Der Nutzen des vom Volumen her wichtigsten DMP „T2DM” ist momentan in Deutschland nicht eindeutig belegt. Auch die WINEG-Studie lässt einen deutlichen Nutzen des DMP nicht erkennen. Angesichts der noch immer ungeklärten Studienlage und der immensen Programmkosten fordert die TK die bestmögliche Evidenz zur Nutzenbewertung von DMP. Diese ist durch eine kassenübergreifende Evaluation von Routinedaten der Gesetzlichen Krankenversicherungen (GKV) vorstellbar, erfolgt idealerweise jedoch durch eine prospektive randomisierte Studie. Sollte nach gründlicher Prüfung ein akzeptables Kosten-Nutzen-Verhältnis nicht darstellbar sein, müssen die Bestandteile der Bündelintervention DMP einzeln geprüft, die Einschreibepraxis angepasst (vom Gießkannen- zum Pareto-Prinzip), in jedem Fall jedoch Fehlallokationen zugunsten besser geeigneter Interventionen abgestellt werden.
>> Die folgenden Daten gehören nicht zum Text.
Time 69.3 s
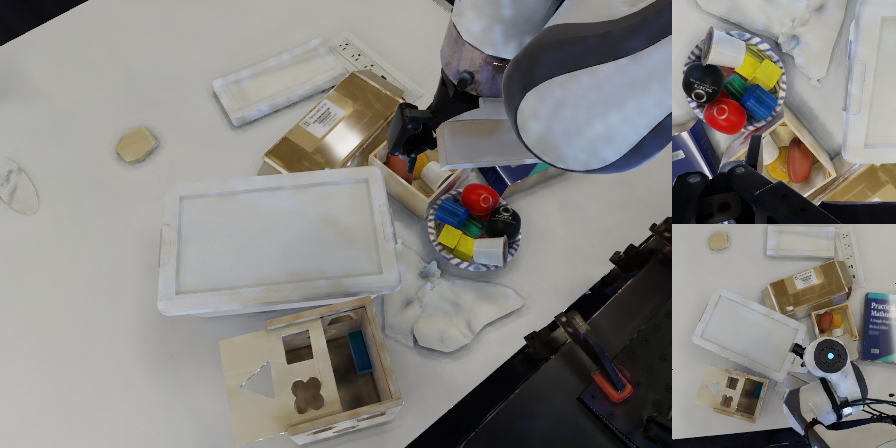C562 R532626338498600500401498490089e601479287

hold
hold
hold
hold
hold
Autorenerklärung: Das Wissenschaftliche Institut der TK für Nutzen und Effizienz im Gesundheitswesen (WINEG) hat zur Aufgabe, die Wertigkeit von Innovationen und neuen programmatischen Ansätzen innerhalb der GKV zu hinterfragen. Die Autoren erklären, dass aufgrund ihrer Zugehörigkeit zur Techniker Krankenkasse ein potenzieller Interessenskonflikt im Sinne der Richtlinien des International Committee of Medical Journal Editors besteht.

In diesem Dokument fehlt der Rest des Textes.